Cortisol swabs on day 1 showed that both babies and mums were stressed (duh). Swabs on day 3 showed that the babies, who had all stopped crying, were nonetheless still stressed. The mums' stress levels had dropped when the crying stopped.

That's as far as the research piece goes - they weren't looking at the impact of sleep training on infant wellbeing, so don't investigate the question any further. So it does beg the question of whether sleep training just teaches babies to keep stress to themselves, and could be harmful in ways we don't realise.

BUT - that's all it does, beg the question. And frankly, if I go ahead with sleep training, I'd expect my baby to still be stressing on day 3. It doesn't mean she is destined to be scarred for life, any more than a 1 year old whose cortisol shoots up when starting nursery is permanently scarred. And the authors of the article themselves note the possibility that the babies' cortisol levels might well go on to drop with more time.

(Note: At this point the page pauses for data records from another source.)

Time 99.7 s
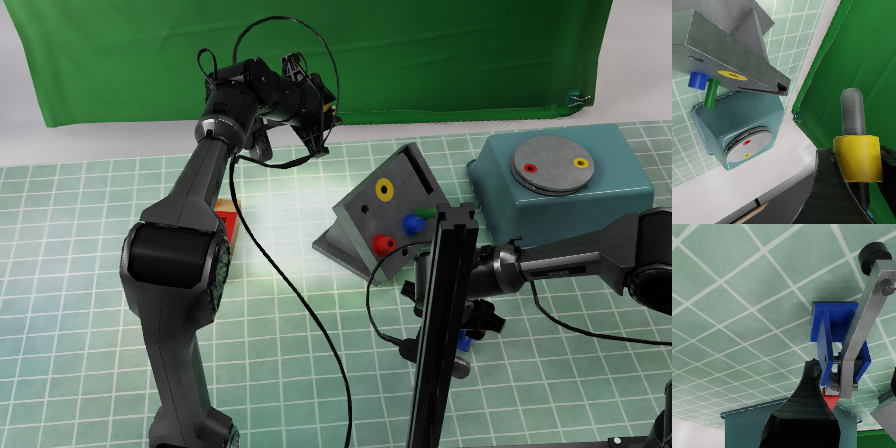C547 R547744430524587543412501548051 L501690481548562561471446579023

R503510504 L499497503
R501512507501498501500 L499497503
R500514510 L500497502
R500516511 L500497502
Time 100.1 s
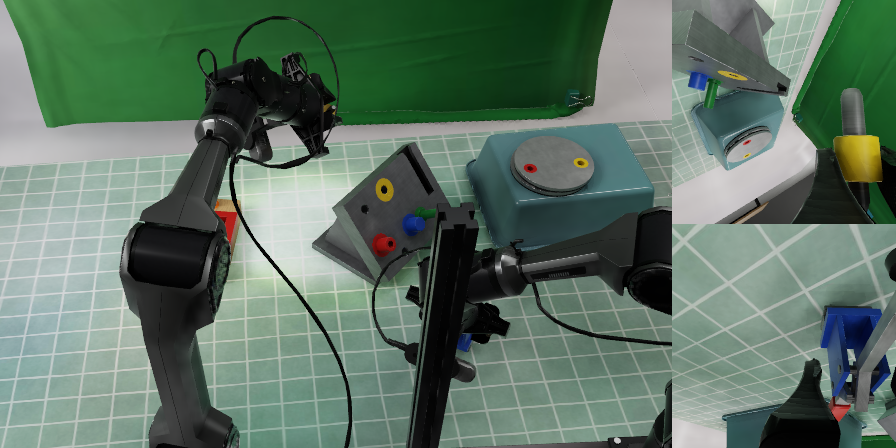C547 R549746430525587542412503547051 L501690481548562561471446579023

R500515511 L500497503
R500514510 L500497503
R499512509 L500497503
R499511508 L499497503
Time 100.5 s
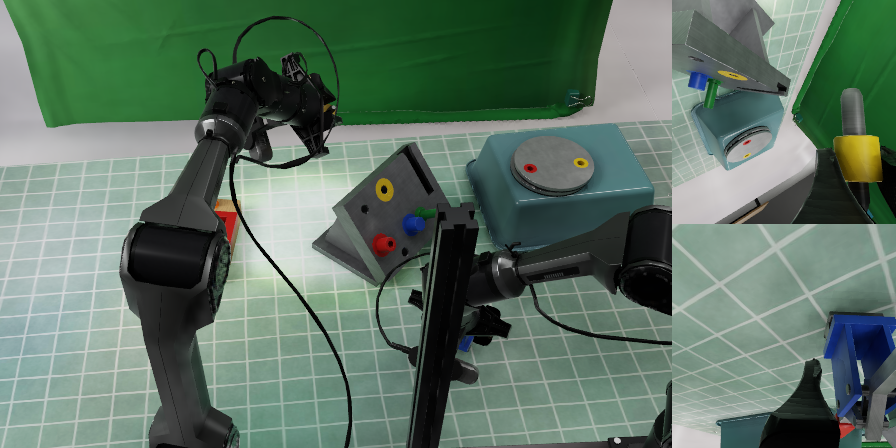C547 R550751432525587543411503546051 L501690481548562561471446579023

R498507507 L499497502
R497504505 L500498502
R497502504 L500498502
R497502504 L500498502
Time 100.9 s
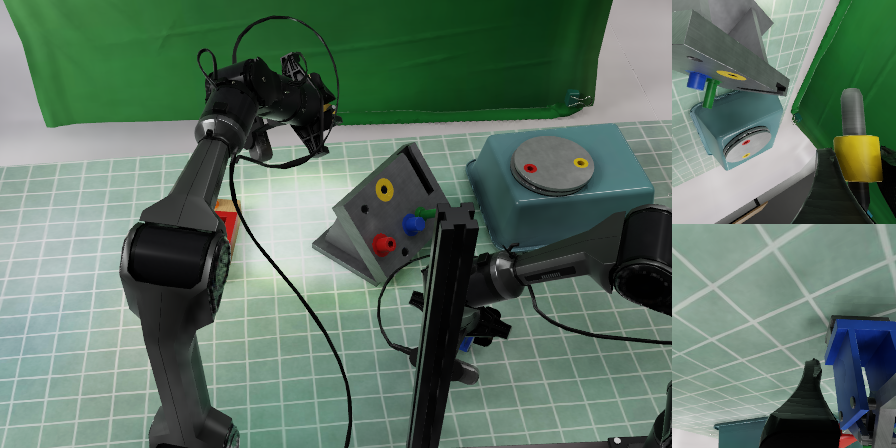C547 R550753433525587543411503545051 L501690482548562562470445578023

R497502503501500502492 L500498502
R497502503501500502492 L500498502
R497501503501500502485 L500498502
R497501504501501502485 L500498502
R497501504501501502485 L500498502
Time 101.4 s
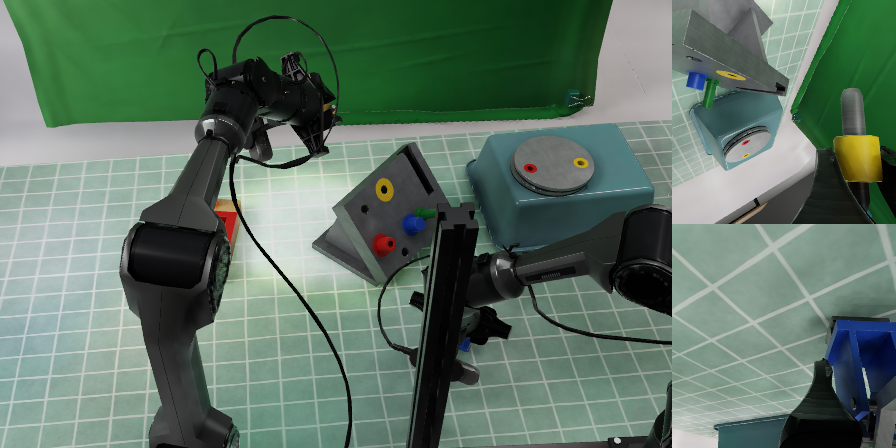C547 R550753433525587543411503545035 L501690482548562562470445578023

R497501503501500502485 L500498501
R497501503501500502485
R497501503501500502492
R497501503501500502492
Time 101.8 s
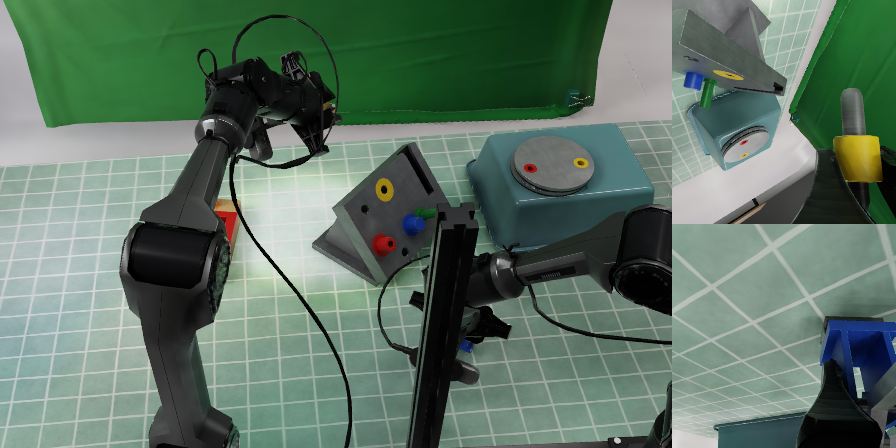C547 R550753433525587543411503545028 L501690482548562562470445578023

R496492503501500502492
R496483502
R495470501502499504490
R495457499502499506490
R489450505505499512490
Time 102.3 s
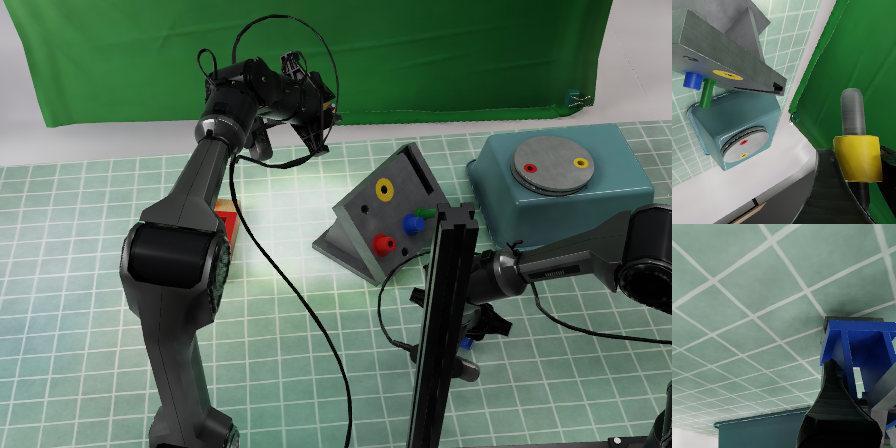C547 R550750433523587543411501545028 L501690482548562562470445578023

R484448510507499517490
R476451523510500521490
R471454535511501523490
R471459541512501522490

I could go on, but the scientific evidence on this stuff is quite thin. What research does exist on cortisol and brain development is largely derived from extreme cases of neglect, abuse and attachment disorders, and therefore its relevance to the short-term sleep training of otherwise loved, healthy, happy babies is questionable.

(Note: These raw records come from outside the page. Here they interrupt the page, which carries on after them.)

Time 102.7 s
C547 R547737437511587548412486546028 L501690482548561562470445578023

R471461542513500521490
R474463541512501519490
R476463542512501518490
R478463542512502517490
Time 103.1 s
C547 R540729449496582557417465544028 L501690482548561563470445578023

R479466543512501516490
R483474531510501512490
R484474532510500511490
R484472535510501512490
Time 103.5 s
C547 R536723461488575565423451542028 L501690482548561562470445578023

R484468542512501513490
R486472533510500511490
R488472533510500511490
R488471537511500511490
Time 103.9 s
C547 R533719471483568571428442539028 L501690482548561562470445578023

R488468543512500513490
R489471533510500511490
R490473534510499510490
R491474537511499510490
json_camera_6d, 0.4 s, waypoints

Please think twice before you dump links like that on sleep deprived parents trying to do the right thing by their much loved children. Just because it suits certain 'experts' to overinterpret the evidence to sell their wares, doesn't mean it's right. And just because a webpage has science in the URL doesn't mean that's what it is.

OP posts:
Nolim · 20/02/2015 15:30

Great tesponse tiny. Wine

Greenstone · 20/02/2015 15:32

Agree - wonderful.Cake

rootypig · 20/02/2015 22:12

million yes sorry, I perhaps wasn't clear. I didn't mean that you should stay or should leave. Merely that the logic of CIO is about your baby needing to be alone to sleep to self settle. And wanted to chip in my anecdotal evidence that that is not necessarily so. Smile

Your story reminds me of my aunt talking about walking my cousin about desperately for months trying to get him to sleep, when finally out of desperation they put him down and left him. And - he slept. Smile

trashcanjunkie · 20/02/2015 23:37

Haven't read the thread, but didn't sleep train ds1 (think young mum, interfering granny, still living at home)

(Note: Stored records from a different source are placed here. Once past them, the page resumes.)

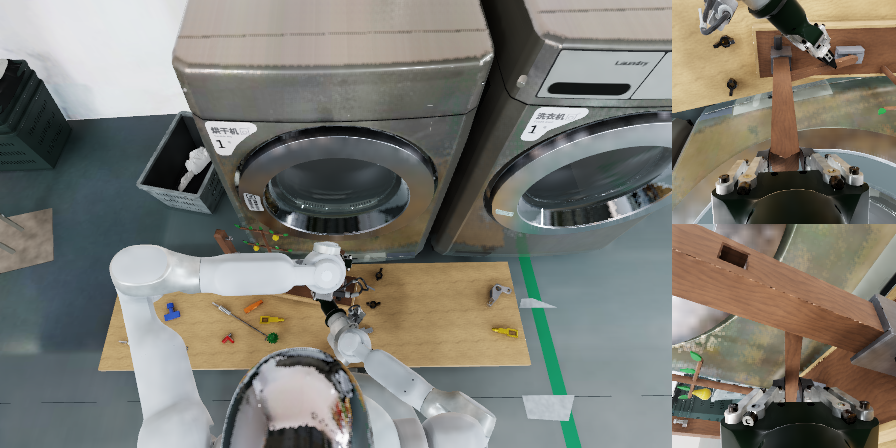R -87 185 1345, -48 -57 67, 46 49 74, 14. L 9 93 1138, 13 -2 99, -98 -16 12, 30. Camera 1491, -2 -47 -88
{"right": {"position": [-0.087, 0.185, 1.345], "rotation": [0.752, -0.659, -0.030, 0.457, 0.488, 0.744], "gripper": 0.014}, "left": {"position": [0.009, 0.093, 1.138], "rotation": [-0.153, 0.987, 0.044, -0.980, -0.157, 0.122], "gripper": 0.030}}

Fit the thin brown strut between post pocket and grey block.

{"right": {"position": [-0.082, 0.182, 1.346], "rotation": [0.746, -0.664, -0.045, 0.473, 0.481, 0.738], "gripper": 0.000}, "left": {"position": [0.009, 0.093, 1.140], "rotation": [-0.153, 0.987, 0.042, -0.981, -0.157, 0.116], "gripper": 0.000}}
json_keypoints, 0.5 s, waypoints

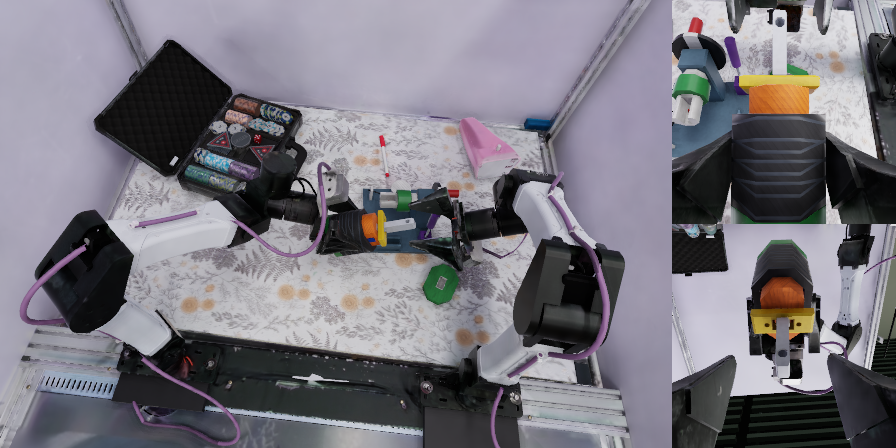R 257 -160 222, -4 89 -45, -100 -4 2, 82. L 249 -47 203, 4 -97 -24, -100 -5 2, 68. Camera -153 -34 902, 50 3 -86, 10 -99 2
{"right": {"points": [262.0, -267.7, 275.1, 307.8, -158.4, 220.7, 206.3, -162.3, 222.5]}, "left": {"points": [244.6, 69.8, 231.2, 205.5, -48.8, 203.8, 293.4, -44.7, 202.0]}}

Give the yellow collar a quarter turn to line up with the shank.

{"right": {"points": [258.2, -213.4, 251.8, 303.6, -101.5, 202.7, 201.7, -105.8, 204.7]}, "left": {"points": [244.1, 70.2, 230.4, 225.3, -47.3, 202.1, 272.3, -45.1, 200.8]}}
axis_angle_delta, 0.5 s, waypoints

He's 18 and has always been a dreadful sleeper, no bedtime routine or actually discipline in other areas of life.

Ds 2 and 3 (twins) I sleep trained at 11 months. I was bf still, plus co sleeping in my double bed, so I did rapid return (lurking outside bedroom door peeping through door crack and going and putting them back on the pillow each time they reached the edge of my bed) it took about three weeks, and after that, it was frikkin' bliss

They are brilliant sleepers, I also did the same with the daytime naps, and I still bf, but no longer to sleep. It saved my sanity, they started sleeping through the night, and now they are ten, if we have weird occasions where the routine has gone out of the window (camping or something that means bed times have fucked up) they take themselves off to bed when they feel tired I know, I know, it's like I'm making this shit up.... Except it's true!